В это время в гримерку заглянул актер в кружевном жабо с остатками грима на лице:
– Николай Петрович, нас ждут в буфете!
– Сейчас, сейчас… – Лаврентьев поднялся и сверху вниз посмотрел на Стерхову. – Надеюсь, у вас больше нет вопросов.
– На сегодня, пожалуй, все, – ответила она и, выдержав паузу, снова заговорила: – В следующий раз, когда придете ко мне в управление, советую вспомнить, где вы были до того, как встали за кулисой у задника.
Беседу с Комогоровой в тот вечер Анне пришлось отложить, поскольку та после спектакля побежала в буфет обмывать премьеру.
Посчитав, что разговора с Лаврентьевым хватило с излишком, Анна поехала домой.
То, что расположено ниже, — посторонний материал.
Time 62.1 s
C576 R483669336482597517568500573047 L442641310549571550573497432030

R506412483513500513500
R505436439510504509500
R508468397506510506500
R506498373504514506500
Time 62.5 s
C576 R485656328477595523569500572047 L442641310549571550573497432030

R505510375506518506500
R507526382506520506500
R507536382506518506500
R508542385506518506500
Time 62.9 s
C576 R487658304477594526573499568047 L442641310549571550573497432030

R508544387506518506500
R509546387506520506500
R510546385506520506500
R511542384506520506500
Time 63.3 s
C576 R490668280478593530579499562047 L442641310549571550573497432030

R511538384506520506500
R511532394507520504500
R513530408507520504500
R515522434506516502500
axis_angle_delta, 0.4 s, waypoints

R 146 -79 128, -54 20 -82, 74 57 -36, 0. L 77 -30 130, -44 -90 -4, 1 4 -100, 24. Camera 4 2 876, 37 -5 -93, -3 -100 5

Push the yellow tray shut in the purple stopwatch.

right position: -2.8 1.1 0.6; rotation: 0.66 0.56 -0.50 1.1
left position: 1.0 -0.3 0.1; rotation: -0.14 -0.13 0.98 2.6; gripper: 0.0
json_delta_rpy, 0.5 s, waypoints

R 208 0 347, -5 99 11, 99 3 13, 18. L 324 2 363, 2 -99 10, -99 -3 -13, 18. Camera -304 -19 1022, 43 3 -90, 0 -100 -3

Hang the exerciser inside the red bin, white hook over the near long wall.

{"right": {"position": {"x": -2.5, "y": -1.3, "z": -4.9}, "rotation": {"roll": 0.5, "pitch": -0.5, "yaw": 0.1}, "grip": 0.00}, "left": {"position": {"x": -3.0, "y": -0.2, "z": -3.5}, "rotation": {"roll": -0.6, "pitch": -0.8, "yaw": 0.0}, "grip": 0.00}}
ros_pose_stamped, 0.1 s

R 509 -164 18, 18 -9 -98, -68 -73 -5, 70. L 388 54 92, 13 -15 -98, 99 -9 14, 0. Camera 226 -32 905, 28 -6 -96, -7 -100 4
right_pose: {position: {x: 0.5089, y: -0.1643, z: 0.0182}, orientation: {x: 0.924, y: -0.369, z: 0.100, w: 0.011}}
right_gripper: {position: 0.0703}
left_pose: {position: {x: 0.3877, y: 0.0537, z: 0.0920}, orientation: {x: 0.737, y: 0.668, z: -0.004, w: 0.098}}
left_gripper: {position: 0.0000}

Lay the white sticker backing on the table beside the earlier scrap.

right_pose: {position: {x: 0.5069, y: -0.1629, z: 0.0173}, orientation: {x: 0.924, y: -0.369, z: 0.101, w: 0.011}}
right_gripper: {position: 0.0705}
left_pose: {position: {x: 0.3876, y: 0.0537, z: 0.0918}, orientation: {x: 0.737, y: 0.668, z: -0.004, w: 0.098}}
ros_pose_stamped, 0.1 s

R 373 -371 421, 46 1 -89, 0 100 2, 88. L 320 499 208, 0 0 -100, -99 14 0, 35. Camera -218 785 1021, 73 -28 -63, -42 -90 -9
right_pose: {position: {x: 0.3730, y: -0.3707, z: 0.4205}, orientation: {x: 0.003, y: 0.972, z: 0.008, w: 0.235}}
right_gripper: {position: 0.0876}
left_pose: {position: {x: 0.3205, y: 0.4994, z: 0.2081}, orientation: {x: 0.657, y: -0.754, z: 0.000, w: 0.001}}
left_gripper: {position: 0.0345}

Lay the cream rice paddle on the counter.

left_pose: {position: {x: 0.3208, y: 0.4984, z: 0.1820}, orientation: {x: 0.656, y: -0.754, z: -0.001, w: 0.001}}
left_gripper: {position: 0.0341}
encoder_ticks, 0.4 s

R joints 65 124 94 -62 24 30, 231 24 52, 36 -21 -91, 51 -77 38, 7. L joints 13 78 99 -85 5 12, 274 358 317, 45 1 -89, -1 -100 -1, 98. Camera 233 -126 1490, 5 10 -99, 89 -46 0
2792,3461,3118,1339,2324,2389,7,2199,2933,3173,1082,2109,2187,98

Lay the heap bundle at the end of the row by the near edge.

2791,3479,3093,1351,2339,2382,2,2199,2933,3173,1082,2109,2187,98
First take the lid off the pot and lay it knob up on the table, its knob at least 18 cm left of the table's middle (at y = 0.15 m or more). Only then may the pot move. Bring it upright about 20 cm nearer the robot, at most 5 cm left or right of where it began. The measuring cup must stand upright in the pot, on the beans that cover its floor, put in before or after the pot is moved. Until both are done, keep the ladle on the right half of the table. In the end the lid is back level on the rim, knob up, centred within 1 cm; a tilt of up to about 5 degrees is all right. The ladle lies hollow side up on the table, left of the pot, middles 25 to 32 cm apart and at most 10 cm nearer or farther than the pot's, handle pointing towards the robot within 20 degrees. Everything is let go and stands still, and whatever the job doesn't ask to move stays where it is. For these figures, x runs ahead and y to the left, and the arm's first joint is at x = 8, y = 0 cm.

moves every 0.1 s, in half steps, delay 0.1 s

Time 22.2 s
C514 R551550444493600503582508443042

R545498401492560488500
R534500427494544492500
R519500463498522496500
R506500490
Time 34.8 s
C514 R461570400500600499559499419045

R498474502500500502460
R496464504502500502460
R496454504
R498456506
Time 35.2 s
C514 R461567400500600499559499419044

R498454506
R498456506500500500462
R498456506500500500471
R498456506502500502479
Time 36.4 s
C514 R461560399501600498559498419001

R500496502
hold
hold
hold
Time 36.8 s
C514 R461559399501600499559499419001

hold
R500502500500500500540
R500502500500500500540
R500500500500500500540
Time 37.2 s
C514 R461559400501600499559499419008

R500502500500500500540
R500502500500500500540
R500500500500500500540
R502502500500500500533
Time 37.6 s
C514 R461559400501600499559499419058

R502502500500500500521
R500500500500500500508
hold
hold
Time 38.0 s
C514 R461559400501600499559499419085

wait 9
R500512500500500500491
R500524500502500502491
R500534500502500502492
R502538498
Там она долго сидела за ноутбуком, изучая электронную копию старых показаний Лаврентьева и что-то записывала в блокнот.
Глава 10Все решали секунды
Машинист сцены Гончаренко явился в кабинет Стерховой в девять часов утра, сел на стул, опустил голову и уставился в пол.
– Надеюсь, что сегодня вы более расположены к разговору? – спросила Стерхова.
– А у меня есть выбор? – ответил он.
– Тогда пройдемся по вашим показаниям тридцатилетней давности, и вы проясните для меня кое-какие моменты.
– Если вспомню… – буркнул Гончаренко.
– Что?
– Времени, говорю, много прошло, – сказал он чуть громче.